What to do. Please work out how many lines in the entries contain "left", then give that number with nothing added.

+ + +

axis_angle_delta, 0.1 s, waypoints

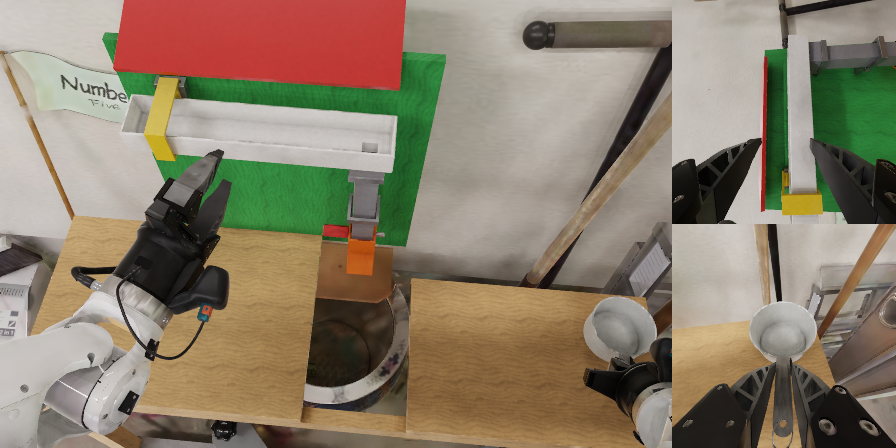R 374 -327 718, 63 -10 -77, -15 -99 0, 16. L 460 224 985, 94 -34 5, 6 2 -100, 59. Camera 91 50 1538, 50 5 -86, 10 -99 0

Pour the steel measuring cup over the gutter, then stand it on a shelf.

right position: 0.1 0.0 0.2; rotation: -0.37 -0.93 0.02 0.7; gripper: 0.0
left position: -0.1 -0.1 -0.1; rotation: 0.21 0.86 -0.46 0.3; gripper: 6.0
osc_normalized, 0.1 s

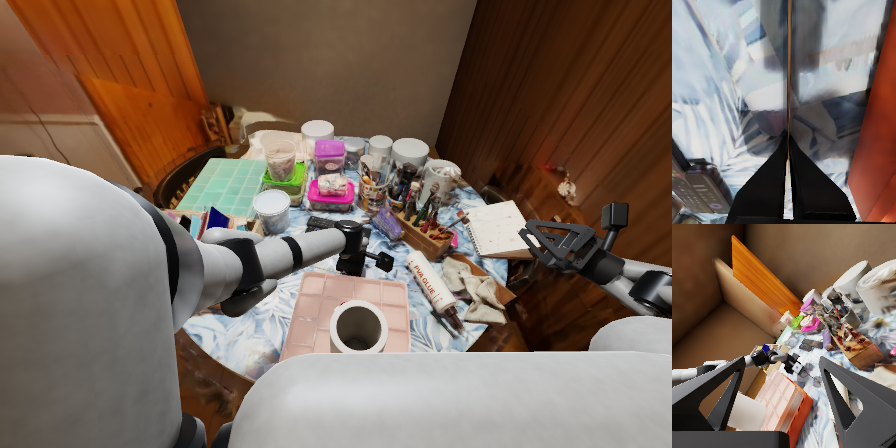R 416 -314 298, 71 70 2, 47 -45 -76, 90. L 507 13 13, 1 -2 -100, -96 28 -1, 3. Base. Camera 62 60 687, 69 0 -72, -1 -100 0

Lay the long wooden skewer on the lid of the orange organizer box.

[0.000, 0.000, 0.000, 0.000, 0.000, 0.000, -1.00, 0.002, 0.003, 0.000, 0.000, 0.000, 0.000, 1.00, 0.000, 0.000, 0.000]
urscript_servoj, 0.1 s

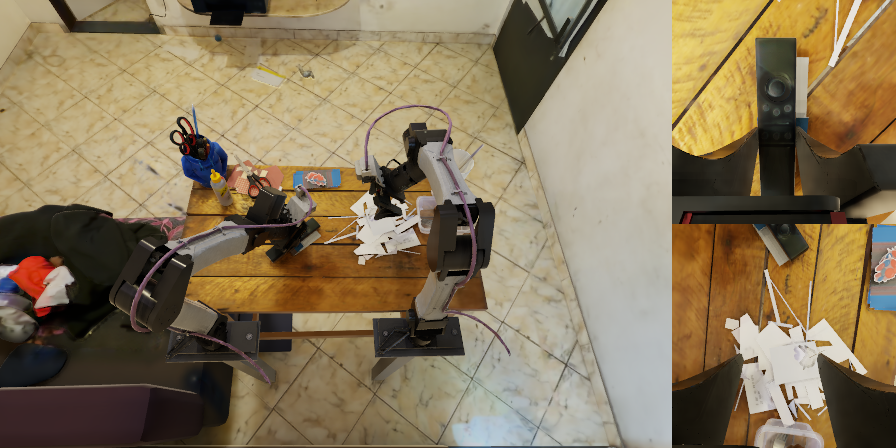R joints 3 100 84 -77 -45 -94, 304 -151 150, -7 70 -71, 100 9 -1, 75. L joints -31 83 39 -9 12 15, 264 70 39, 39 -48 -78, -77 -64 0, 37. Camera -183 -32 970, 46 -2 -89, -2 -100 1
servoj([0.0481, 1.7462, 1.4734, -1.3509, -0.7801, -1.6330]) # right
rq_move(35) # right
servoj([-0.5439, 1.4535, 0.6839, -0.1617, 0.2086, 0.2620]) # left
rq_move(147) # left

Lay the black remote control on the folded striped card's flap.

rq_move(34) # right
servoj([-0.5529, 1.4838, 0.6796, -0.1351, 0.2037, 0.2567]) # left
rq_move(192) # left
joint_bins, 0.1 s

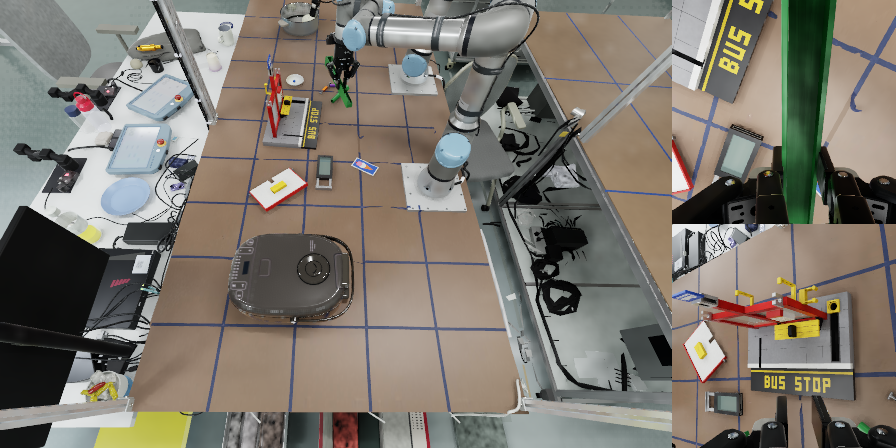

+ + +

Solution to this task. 5